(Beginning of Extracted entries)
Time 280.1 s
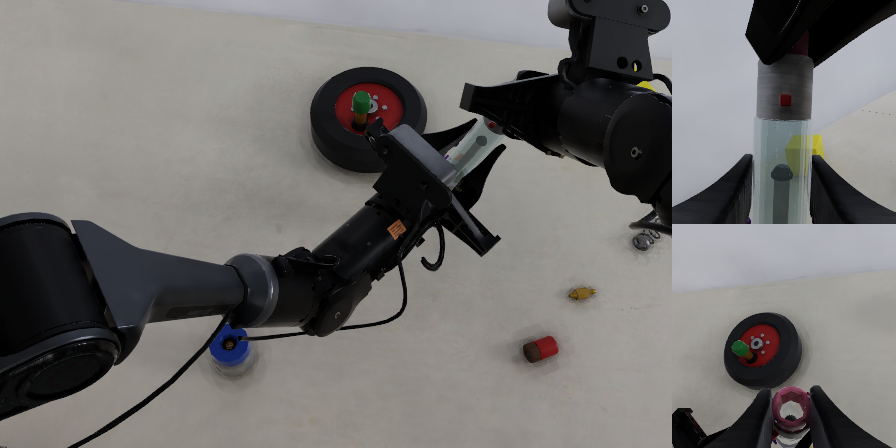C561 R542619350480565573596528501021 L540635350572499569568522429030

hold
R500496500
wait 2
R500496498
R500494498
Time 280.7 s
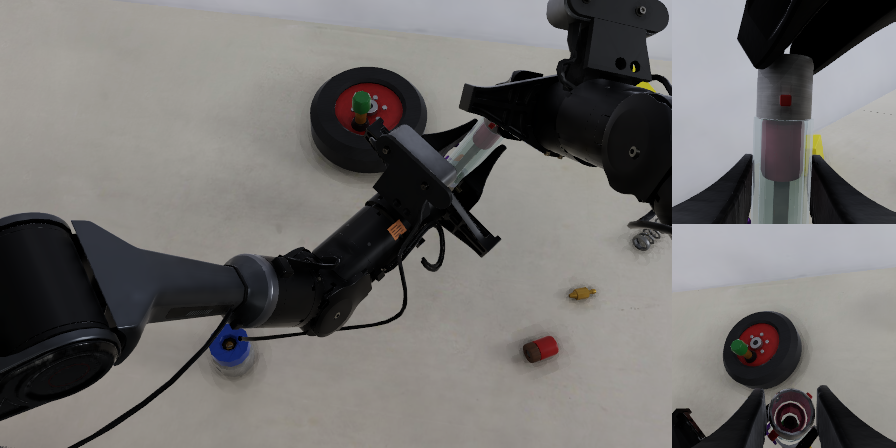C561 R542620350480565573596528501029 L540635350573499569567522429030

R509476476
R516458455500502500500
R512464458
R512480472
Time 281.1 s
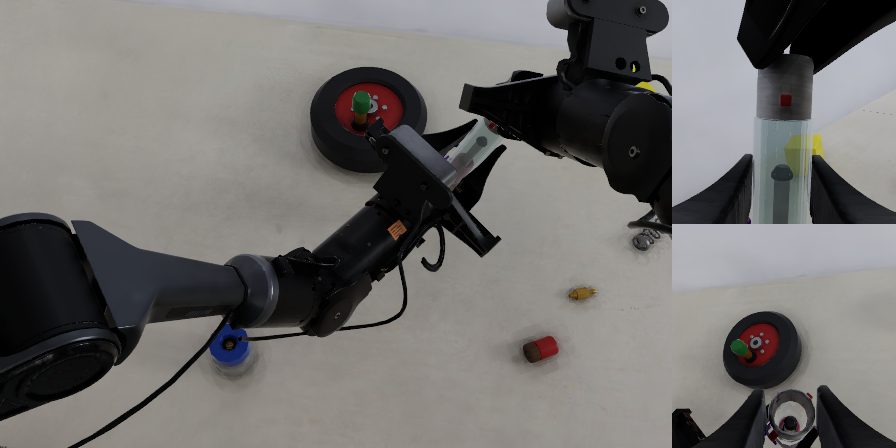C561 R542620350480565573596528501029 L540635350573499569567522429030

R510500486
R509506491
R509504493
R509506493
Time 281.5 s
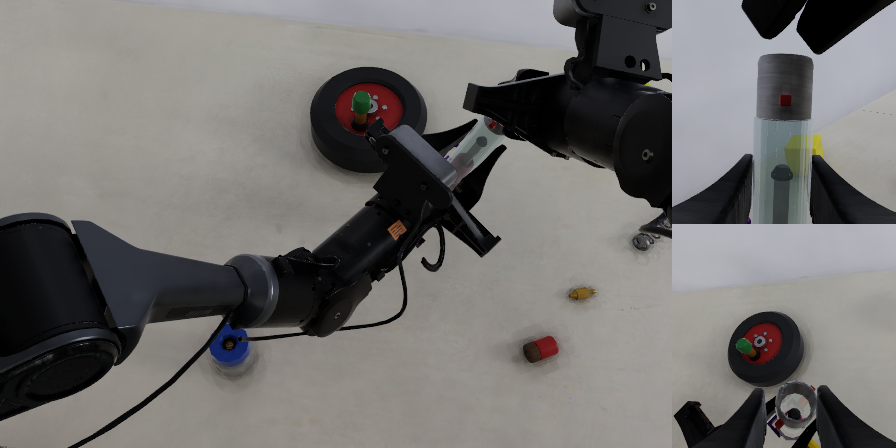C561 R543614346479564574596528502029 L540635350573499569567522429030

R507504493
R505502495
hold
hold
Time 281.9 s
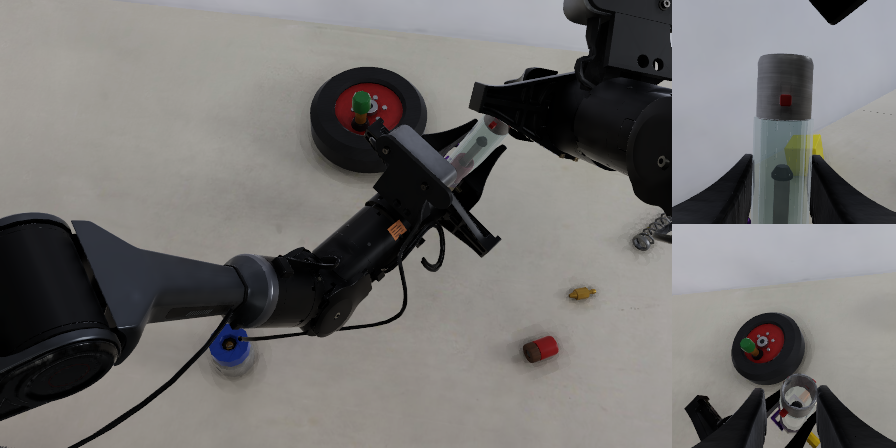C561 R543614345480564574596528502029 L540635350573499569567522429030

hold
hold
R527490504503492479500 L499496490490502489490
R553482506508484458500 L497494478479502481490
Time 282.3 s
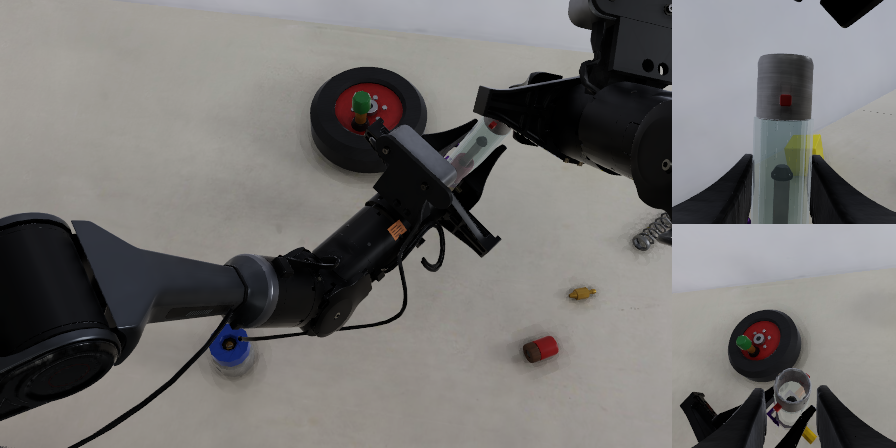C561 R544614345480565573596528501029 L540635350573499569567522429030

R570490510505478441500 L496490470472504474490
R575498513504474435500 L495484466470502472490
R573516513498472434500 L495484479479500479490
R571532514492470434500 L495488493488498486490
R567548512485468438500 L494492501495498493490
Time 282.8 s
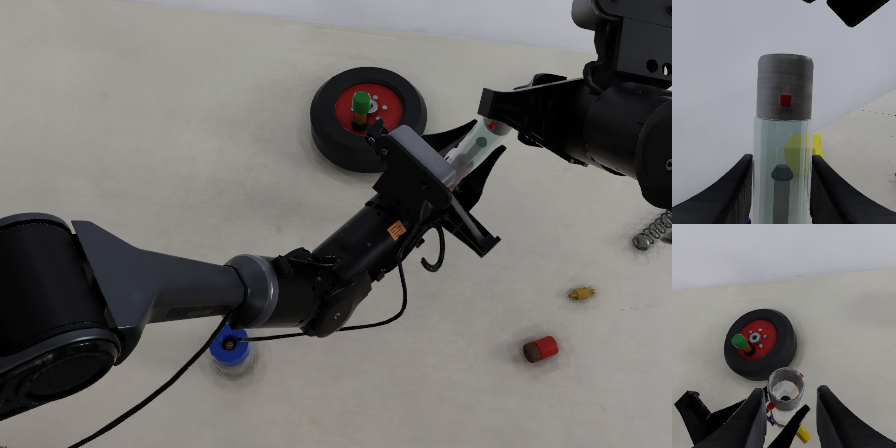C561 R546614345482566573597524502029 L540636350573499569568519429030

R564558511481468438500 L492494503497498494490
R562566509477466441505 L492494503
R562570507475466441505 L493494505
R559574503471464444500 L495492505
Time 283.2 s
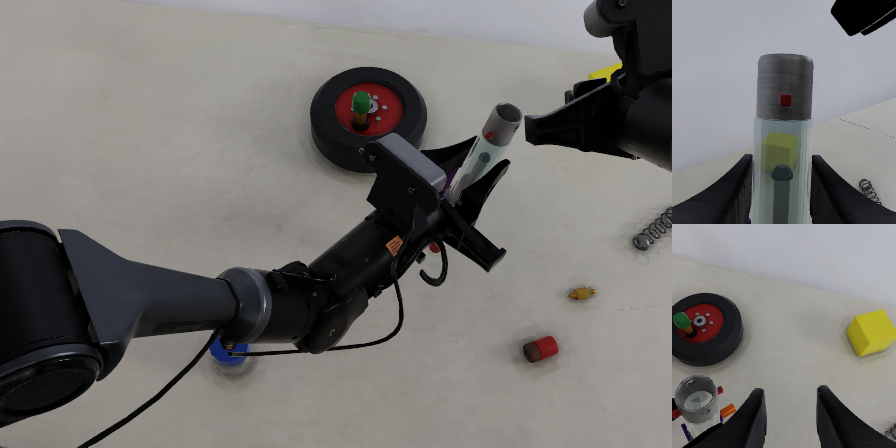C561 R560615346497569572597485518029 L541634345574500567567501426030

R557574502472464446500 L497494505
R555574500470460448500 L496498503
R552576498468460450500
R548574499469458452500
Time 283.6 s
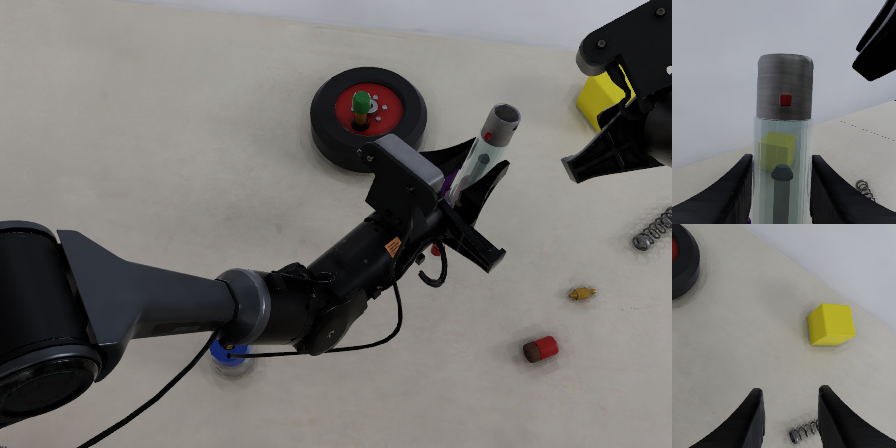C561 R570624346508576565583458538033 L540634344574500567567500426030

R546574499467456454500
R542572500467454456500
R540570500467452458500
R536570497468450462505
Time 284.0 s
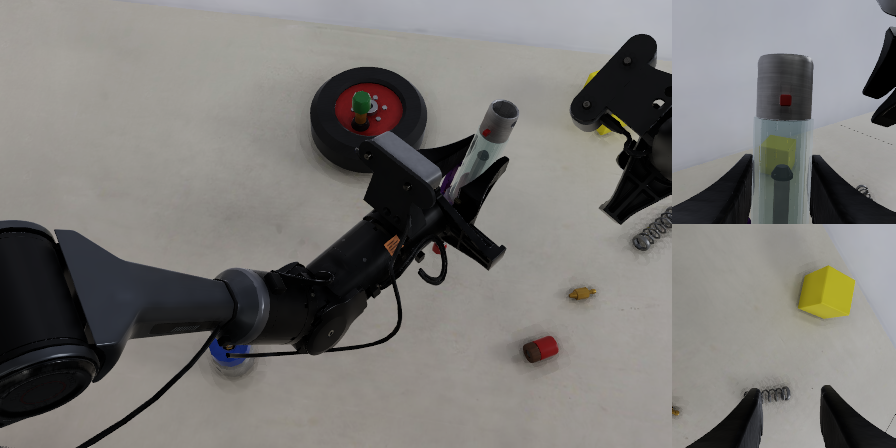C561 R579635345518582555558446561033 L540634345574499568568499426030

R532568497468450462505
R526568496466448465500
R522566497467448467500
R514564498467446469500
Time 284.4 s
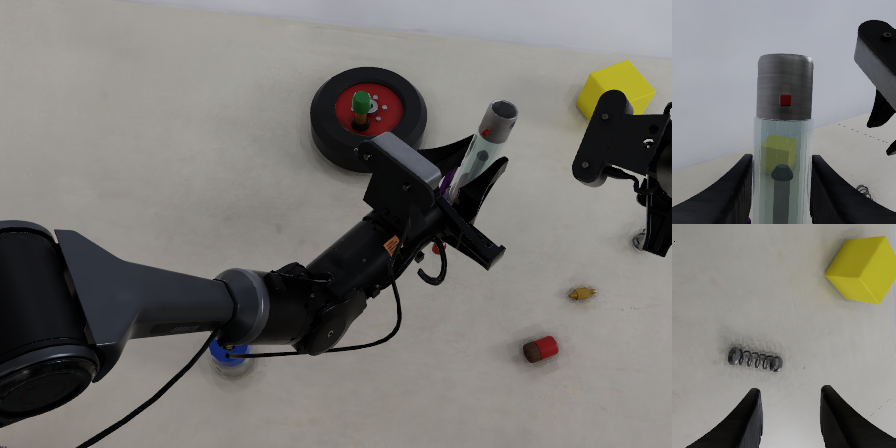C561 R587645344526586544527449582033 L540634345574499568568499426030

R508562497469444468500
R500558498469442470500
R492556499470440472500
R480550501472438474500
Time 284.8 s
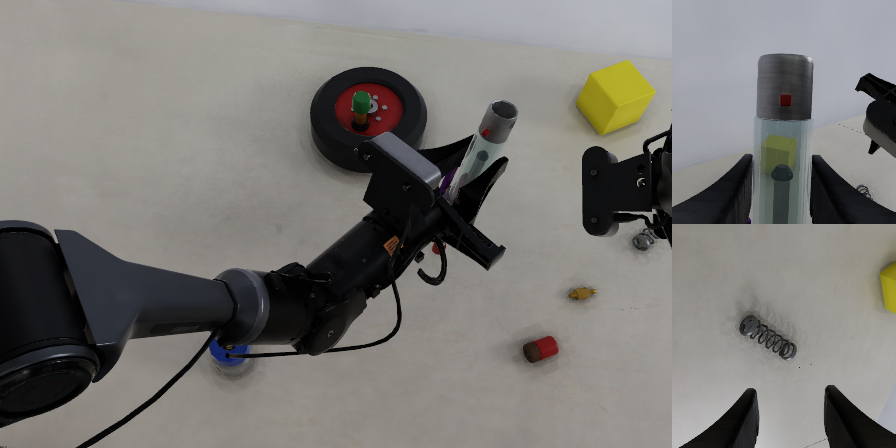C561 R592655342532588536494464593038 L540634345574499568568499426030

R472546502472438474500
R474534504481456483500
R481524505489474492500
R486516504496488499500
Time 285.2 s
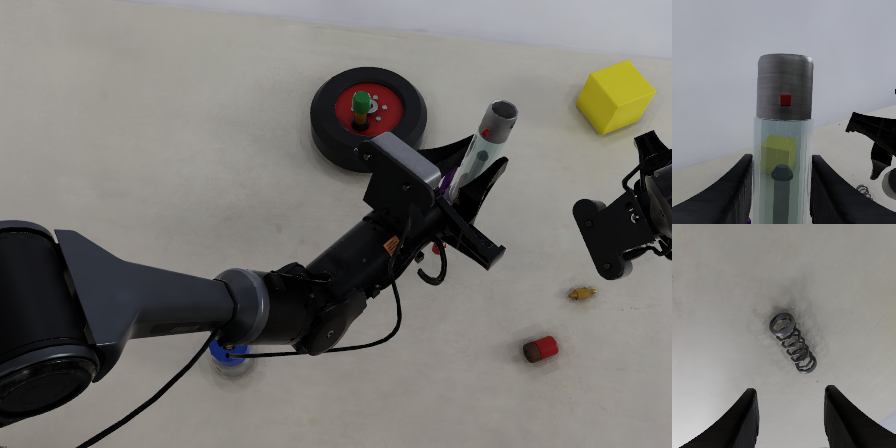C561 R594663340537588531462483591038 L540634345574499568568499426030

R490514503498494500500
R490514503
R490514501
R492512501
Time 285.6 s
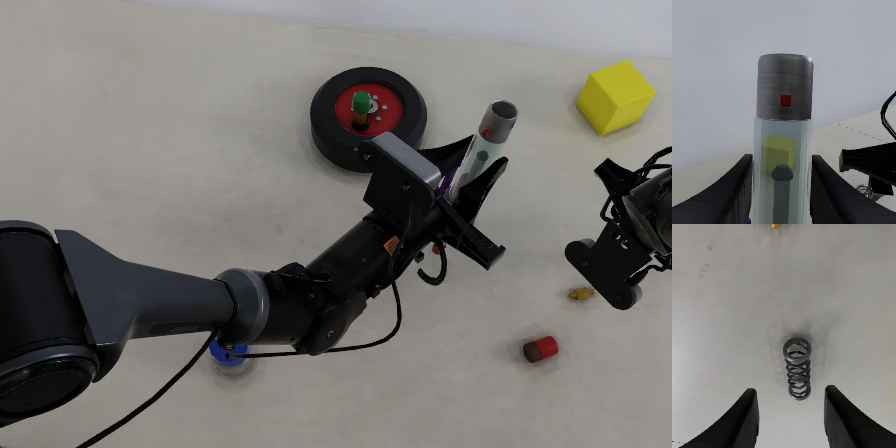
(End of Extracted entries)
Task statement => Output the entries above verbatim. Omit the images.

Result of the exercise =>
Time 280.1 s
C561 R542619350480565573596528501021 L540635350572499569568522429030

hold
R500496500
wait 2
R500496498
R500494498
Time 280.7 s
C561 R542620350480565573596528501029 L540635350573499569567522429030

R509476476
R516458455500502500500
R512464458
R512480472
Time 281.1 s
C561 R542620350480565573596528501029 L540635350573499569567522429030

R510500486
R509506491
R509504493
R509506493
Time 281.5 s
C561 R543614346479564574596528502029 L540635350573499569567522429030

R507504493
R505502495
hold
hold
Time 281.9 s
C561 R543614345480564574596528502029 L540635350573499569567522429030

hold
hold
R527490504503492479500 L499496490490502489490
R553482506508484458500 L497494478479502481490
Time 282.3 s
C561 R544614345480565573596528501029 L540635350573499569567522429030

R570490510505478441500 L496490470472504474490
R575498513504474435500 L495484466470502472490
R573516513498472434500 L495484479479500479490
R571532514492470434500 L495488493488498486490
R567548512485468438500 L494492501495498493490
Time 282.8 s
C561 R546614345482566573597524502029 L540636350573499569568519429030

R564558511481468438500 L492494503497498494490
R562566509477466441505 L492494503
R562570507475466441505 L493494505
R559574503471464444500 L495492505
Time 283.2 s
C561 R560615346497569572597485518029 L541634345574500567567501426030

R557574502472464446500 L497494505
R555574500470460448500 L496498503
R552576498468460450500
R548574499469458452500
Time 283.6 s
C561 R570624346508576565583458538033 L540634344574500567567500426030

R546574499467456454500
R542572500467454456500
R540570500467452458500
R536570497468450462505
Time 284.0 s
C561 R579635345518582555558446561033 L540634345574499568568499426030

R532568497468450462505
R526568496466448465500
R522566497467448467500
R514564498467446469500
Time 284.4 s
C561 R587645344526586544527449582033 L540634345574499568568499426030

R508562497469444468500
R500558498469442470500
R492556499470440472500
R480550501472438474500
Time 284.8 s
C561 R592655342532588536494464593038 L540634345574499568568499426030

R472546502472438474500
R474534504481456483500
R481524505489474492500
R486516504496488499500
Time 285.2 s
C561 R594663340537588531462483591038 L540634345574499568568499426030

R490514503498494500500
R490514503
R490514501
R492512501
Time 285.6 s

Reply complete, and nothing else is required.